Ruach is therefore a supernatural force that cancels the laws of space and time and allows consciousness to experience things that are unthinkable in the everyday world. For Jewish and Christian thought, this power is an expression of a personal God, the "Spirit of God".
However, regarding 1,10 and 4,2 it is doubtful whether the in-spirit formula describes the same process in both cases. There are basically two ways of interpreting the formula:
(1) "To be in the spirit" means a subjective state of consciousness of J (= trance), which enables him to have a higher perception. At the same time John´s psyche remains in the body.
(2) "Being in the Spirit" refers to an objective event associated with an out-of-body experience (= OBE): John´s psyche is transferred into a divine sphere.
This distinction is addressed in Paul's description of his initiation (2 Cor 12:1-4).

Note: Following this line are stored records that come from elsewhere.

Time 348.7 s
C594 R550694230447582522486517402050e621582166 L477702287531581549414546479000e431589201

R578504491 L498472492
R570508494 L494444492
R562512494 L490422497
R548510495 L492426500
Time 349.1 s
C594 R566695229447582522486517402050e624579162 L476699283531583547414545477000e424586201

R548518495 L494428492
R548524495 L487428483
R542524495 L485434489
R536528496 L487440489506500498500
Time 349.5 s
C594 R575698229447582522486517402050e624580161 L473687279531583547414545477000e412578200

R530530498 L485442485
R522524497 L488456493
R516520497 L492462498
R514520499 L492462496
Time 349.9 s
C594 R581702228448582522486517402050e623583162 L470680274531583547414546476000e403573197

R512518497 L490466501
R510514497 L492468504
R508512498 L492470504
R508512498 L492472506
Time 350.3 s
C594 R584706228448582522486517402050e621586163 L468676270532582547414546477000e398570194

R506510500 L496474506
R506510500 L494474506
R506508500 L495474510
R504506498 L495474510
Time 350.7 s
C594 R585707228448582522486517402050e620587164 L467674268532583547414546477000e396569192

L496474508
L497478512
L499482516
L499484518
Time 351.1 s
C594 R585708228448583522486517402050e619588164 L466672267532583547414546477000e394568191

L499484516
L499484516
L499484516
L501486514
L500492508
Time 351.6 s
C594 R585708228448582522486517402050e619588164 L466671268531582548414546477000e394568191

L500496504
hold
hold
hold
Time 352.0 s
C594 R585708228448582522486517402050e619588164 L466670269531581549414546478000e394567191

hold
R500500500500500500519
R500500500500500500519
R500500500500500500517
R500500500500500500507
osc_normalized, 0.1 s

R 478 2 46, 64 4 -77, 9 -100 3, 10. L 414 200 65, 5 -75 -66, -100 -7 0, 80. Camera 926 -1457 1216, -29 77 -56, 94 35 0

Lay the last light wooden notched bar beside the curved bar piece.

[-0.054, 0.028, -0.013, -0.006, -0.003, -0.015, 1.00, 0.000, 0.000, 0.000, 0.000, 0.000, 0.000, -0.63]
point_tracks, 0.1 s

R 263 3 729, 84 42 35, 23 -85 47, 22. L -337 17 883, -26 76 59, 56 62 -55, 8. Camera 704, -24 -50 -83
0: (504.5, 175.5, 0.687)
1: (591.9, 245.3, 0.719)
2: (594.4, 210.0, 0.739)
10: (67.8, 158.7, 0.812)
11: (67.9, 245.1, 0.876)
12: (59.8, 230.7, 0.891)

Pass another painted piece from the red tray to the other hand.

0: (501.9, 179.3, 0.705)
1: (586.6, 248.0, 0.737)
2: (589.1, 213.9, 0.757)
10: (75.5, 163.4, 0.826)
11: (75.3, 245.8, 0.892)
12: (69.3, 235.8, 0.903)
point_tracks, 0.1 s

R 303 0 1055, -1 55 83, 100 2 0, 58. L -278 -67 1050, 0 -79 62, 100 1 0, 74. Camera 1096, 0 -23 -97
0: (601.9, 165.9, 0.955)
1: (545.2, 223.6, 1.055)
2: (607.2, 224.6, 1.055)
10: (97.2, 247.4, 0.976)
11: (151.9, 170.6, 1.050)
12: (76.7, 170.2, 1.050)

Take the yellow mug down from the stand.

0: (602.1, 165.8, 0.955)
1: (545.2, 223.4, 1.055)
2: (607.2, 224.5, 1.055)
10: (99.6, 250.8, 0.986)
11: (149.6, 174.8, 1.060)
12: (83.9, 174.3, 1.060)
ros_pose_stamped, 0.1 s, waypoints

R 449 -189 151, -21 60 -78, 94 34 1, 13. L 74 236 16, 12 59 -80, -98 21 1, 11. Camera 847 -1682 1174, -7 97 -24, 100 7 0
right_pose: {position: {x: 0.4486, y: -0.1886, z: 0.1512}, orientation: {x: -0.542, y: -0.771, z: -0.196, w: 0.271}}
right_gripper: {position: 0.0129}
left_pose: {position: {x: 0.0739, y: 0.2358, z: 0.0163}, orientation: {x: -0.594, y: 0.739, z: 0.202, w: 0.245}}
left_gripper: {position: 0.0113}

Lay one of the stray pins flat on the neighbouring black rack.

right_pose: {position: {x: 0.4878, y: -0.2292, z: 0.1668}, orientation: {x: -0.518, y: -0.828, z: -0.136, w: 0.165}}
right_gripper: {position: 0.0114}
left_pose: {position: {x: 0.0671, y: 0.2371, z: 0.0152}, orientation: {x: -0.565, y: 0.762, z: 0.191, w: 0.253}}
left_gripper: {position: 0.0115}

The author is so uncertain about whether he was "fourteen years ago" on his heavenly journey inside or outside his body that he expresses this doubt twice in a few sentences:
1 The glory is of no use to me; but I will come upon the face and revelation of the Lord. 2 I know a man in Christ; fourteen years ago, if he was in the body, I know not; or if he was out of the body, I know not, God knows it, he was enchanted unto the third heaven. 3 And I know the same man (whether he was in the body or out of the body, I do not know; God knows it); 4 he was enraptured into paradise, and heard unspeakable words which no man can say.
Back to John´s Revelation.
The difference between 1.10 and 4.2 consists in the protagonist's initial situation.
In 1,10 John is in an everyday environment, more precisely: on Patmos on the' Day of the Lord', when the Spirit effect begins. J is haunted by a supernatural figure (Christ) standing in the midst of seven candlesticks and dictating letters to him (whereof the passages of letters are possibly a subsequent insertion). Without the candlesticks, the scene could be interpreted as Christ's entry into the natural world. But their presence signals that, conversely, John entered a supernatural space where he confronted ´Christ´.